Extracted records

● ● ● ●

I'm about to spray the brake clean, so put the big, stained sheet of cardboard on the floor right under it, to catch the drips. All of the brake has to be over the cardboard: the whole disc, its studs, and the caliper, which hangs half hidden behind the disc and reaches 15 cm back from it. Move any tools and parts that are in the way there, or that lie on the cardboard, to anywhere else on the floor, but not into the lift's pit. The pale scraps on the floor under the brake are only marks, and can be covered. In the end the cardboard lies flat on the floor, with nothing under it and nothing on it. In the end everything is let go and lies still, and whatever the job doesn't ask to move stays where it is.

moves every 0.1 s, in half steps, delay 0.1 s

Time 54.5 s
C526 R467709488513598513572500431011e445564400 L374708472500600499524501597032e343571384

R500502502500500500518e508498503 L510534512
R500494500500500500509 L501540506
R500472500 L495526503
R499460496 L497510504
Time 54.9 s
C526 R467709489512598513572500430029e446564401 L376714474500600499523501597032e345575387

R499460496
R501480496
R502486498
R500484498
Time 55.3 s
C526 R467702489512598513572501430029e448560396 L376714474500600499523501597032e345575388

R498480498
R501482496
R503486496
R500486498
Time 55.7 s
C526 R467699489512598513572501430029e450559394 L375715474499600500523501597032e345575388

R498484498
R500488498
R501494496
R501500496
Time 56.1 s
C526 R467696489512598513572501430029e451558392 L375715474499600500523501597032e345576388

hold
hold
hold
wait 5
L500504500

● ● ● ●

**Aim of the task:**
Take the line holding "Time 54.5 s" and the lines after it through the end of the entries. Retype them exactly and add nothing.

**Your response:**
Time 54.5 s
C526 R467709488513598513572500431011e445564400 L374708472500600499524501597032e343571384

R500502502500500500518e508498503 L510534512
R500494500500500500509 L501540506
R500472500 L495526503
R499460496 L497510504
Time 54.9 s
C526 R467709489512598513572500430029e446564401 L376714474500600499523501597032e345575387

R499460496
R501480496
R502486498
R500484498
Time 55.3 s
C526 R467702489512598513572501430029e448560396 L376714474500600499523501597032e345575388

R498480498
R501482496
R503486496
R500486498
Time 55.7 s
C526 R467699489512598513572501430029e450559394 L375715474499600500523501597032e345575388

R498484498
R500488498
R501494496
R501500496
Time 56.1 s
C526 R467696489512598513572501430029e451558392 L375715474499600500523501597032e345576388

hold
hold
hold
wait 5
L500504500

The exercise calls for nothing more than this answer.